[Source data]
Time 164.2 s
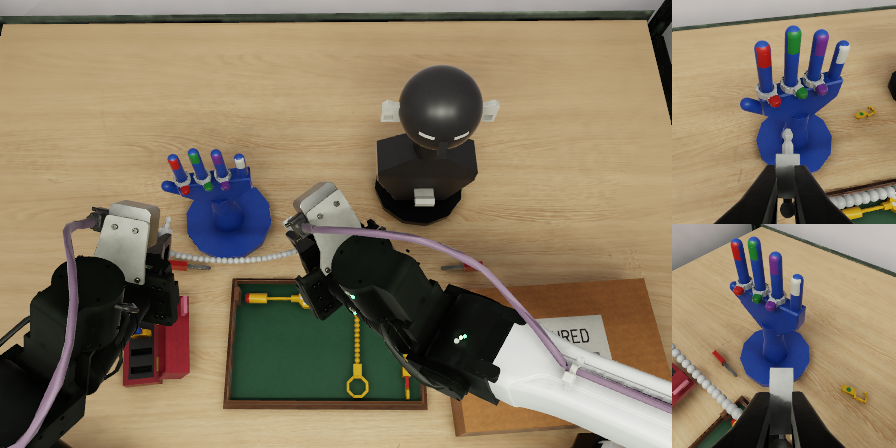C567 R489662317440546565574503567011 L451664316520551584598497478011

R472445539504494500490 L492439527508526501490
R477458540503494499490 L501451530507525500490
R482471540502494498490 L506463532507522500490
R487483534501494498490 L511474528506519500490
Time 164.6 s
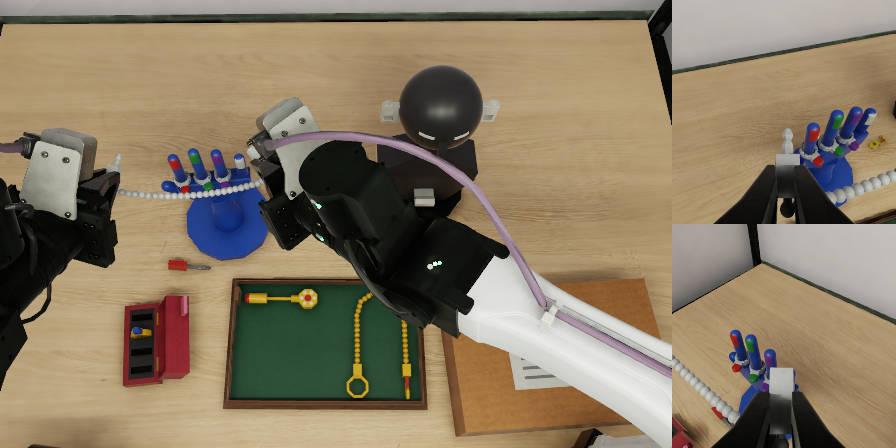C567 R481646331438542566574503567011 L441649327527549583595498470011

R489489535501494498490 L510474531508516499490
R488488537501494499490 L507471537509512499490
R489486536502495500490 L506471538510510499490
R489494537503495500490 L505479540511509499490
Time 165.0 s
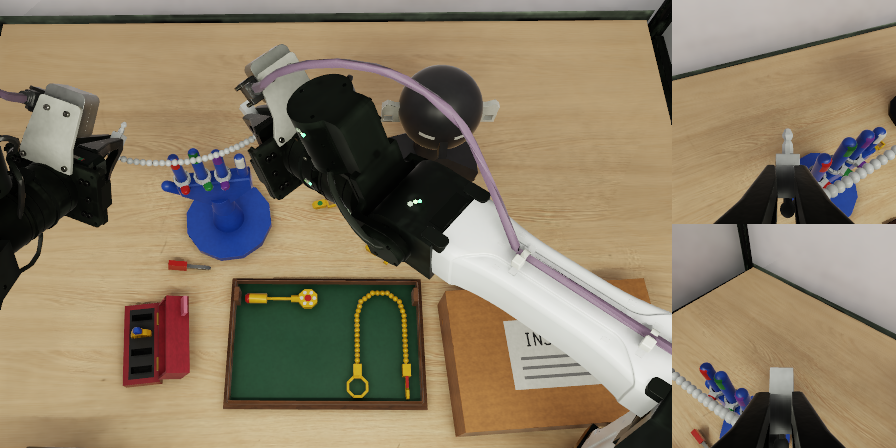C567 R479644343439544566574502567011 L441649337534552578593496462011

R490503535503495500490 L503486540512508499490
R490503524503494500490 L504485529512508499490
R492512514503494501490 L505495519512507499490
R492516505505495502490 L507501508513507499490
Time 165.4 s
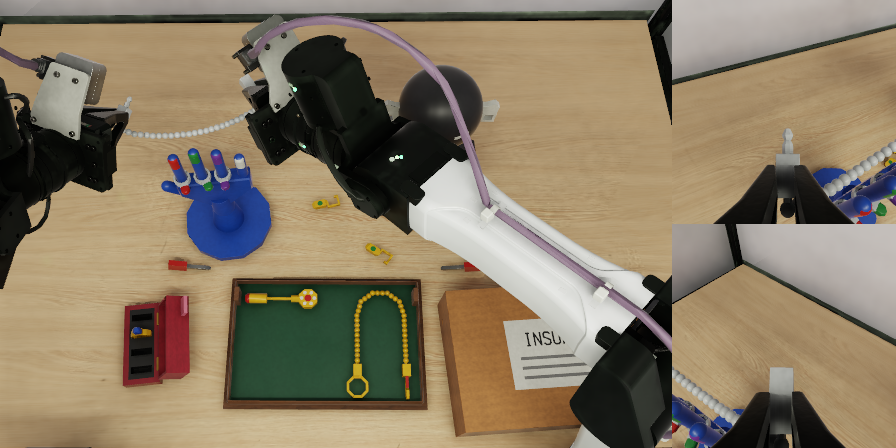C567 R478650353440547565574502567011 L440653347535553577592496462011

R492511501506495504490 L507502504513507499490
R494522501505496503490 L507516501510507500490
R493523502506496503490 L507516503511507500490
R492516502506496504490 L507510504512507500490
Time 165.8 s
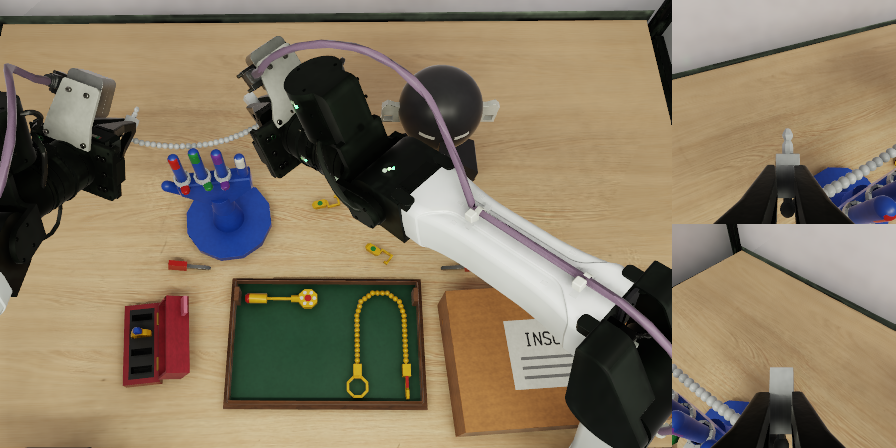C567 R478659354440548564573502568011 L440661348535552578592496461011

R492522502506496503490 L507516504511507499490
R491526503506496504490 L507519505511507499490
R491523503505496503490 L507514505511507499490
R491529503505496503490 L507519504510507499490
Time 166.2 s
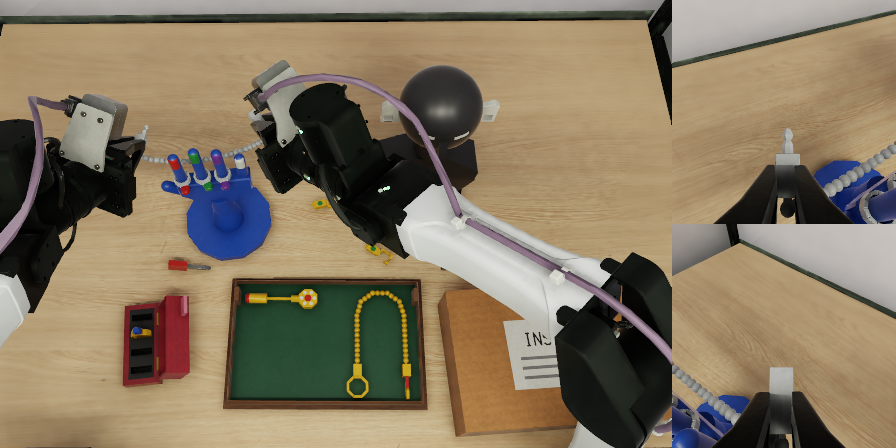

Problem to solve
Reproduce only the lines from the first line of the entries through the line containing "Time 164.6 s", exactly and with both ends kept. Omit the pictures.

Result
Time 164.2 s
C567 R489662317440546565574503567011 L451664316520551584598497478011

R472445539504494500490 L492439527508526501490
R477458540503494499490 L501451530507525500490
R482471540502494498490 L506463532507522500490
R487483534501494498490 L511474528506519500490
Time 164.6 s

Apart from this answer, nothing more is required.